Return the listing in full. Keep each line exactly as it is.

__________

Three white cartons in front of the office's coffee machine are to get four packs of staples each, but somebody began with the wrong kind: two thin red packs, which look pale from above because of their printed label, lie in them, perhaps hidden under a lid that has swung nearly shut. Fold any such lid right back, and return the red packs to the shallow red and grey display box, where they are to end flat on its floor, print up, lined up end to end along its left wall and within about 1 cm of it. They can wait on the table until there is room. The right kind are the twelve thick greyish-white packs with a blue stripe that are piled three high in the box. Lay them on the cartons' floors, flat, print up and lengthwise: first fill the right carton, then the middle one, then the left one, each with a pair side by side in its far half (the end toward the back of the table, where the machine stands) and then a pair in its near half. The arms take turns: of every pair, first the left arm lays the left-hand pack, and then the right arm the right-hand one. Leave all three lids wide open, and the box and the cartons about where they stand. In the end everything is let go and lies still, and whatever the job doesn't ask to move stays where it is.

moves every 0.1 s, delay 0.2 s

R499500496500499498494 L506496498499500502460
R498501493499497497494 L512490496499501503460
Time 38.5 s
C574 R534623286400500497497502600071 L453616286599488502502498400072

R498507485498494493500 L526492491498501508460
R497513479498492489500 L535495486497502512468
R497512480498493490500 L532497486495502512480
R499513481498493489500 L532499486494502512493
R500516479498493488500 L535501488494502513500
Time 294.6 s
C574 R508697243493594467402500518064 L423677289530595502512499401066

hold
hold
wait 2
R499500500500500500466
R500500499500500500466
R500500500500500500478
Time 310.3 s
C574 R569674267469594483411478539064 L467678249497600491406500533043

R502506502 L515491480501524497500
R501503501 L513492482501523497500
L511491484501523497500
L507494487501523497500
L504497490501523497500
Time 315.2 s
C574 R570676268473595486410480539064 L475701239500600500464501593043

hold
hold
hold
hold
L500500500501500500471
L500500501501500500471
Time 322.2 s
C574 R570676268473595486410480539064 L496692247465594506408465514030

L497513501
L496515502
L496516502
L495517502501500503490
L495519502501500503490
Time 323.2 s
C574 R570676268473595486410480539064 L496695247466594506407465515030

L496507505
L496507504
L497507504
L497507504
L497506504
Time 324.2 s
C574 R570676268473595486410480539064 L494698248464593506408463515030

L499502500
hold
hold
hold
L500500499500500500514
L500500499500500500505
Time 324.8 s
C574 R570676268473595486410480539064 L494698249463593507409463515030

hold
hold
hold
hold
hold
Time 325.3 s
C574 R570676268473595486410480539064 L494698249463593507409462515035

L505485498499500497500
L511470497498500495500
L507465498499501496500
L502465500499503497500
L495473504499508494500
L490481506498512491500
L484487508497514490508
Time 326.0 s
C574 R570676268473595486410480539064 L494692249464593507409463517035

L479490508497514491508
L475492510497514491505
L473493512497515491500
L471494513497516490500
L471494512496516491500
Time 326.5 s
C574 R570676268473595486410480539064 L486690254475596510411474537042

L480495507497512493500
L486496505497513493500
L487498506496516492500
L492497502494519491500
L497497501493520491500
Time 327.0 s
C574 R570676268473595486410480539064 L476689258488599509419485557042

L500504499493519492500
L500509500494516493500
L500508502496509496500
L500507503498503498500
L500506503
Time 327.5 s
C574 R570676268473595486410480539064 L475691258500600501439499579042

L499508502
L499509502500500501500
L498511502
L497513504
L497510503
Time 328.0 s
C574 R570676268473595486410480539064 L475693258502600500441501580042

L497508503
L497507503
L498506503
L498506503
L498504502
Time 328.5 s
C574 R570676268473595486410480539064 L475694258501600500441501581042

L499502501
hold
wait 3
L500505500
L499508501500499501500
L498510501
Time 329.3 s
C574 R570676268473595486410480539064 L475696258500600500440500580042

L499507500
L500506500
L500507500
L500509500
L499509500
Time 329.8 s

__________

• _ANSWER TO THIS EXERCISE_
Three white cartons in front of the office's coffee machine are to get four packs of staples each, but somebody began with the wrong kind: two thin red packs, which look pale from above because of their printed label, lie in them, perhaps hidden under a lid that has swung nearly shut. Fold any such lid right back, and return the red packs to the shallow red and grey display box, where they are to end flat on its floor, print up, lined up end to end along its left wall and within about 1 cm of it. They can wait on the table until there is room. The right kind are the twelve thick greyish-white packs with a blue stripe that are piled three high in the box. Lay them on the cartons' floors, flat, print up and lengthwise: first fill the right carton, then the middle one, then the left one, each with a pair side by side in its far half (the end toward the back of the table, where the machine stands) and then a pair in its near half. The arms take turns: of every pair, first the left arm lays the left-hand pack, and then the right arm the right-hand one. Leave all three lids wide open, and the box and the cartons about where they stand. In the end everything is let go and lies still, and whatever the job doesn't ask to move stays where it is.

moves every 0.1 s, delay 0.2 s

R499500496500499498494 L506496498499500502460
R498501493499497497494 L512490496499501503460
Time 38.5 s
C574 R534623286400500497497502600071 L453616286599488502502498400072

R498507485498494493500 L526492491498501508460
R497513479498492489500 L535495486497502512468
R497512480498493490500 L532497486495502512480
R499513481498493489500 L532499486494502512493
R500516479498493488500 L535501488494502513500
Time 294.6 s
C574 R508697243493594467402500518064 L423677289530595502512499401066

hold
hold
wait 2
R499500500500500500466
R500500499500500500466
R500500500500500500478
Time 310.3 s
C574 R569674267469594483411478539064 L467678249497600491406500533043

R502506502 L515491480501524497500
R501503501 L513492482501523497500
L511491484501523497500
L507494487501523497500
L504497490501523497500
Time 315.2 s
C574 R570676268473595486410480539064 L475701239500600500464501593043

hold
hold
hold
hold
L500500500501500500471
L500500501501500500471
Time 322.2 s
C574 R570676268473595486410480539064 L496692247465594506408465514030

L497513501
L496515502
L496516502
L495517502501500503490
L495519502501500503490
Time 323.2 s
C574 R570676268473595486410480539064 L496695247466594506407465515030

L496507505
L496507504
L497507504
L497507504
L497506504
Time 324.2 s
C574 R570676268473595486410480539064 L494698248464593506408463515030

L499502500
hold
hold
hold
L500500499500500500514
L500500499500500500505
Time 324.8 s
C574 R570676268473595486410480539064 L494698249463593507409463515030

hold
hold
hold
hold
hold
Time 325.3 s
C574 R570676268473595486410480539064 L494698249463593507409462515035

L505485498499500497500
L511470497498500495500
L507465498499501496500
L502465500499503497500
L495473504499508494500
L490481506498512491500
L484487508497514490508
Time 326.0 s
C574 R570676268473595486410480539064 L494692249464593507409463517035

L479490508497514491508
L475492510497514491505
L473493512497515491500
L471494513497516490500
L471494512496516491500
Time 326.5 s
C574 R570676268473595486410480539064 L486690254475596510411474537042

L480495507497512493500
L486496505497513493500
L487498506496516492500
L492497502494519491500
L497497501493520491500
Time 327.0 s
C574 R570676268473595486410480539064 L476689258488599509419485557042

L500504499493519492500
L500509500494516493500
L500508502496509496500
L500507503498503498500
L500506503
Time 327.5 s
C574 R570676268473595486410480539064 L475691258500600501439499579042

L499508502
L499509502500500501500
L498511502
L497513504
L497510503
Time 328.0 s
C574 R570676268473595486410480539064 L475693258502600500441501580042

L497508503
L497507503
L498506503
L498506503
L498504502
Time 328.5 s
C574 R570676268473595486410480539064 L475694258501600500441501581042

L499502501
hold
wait 3
L500505500
L499508501500499501500
L498510501
Time 329.3 s
C574 R570676268473595486410480539064 L475696258500600500440500580042

L499507500
L500506500
L500507500
L500509500
L499509500
Time 329.8 s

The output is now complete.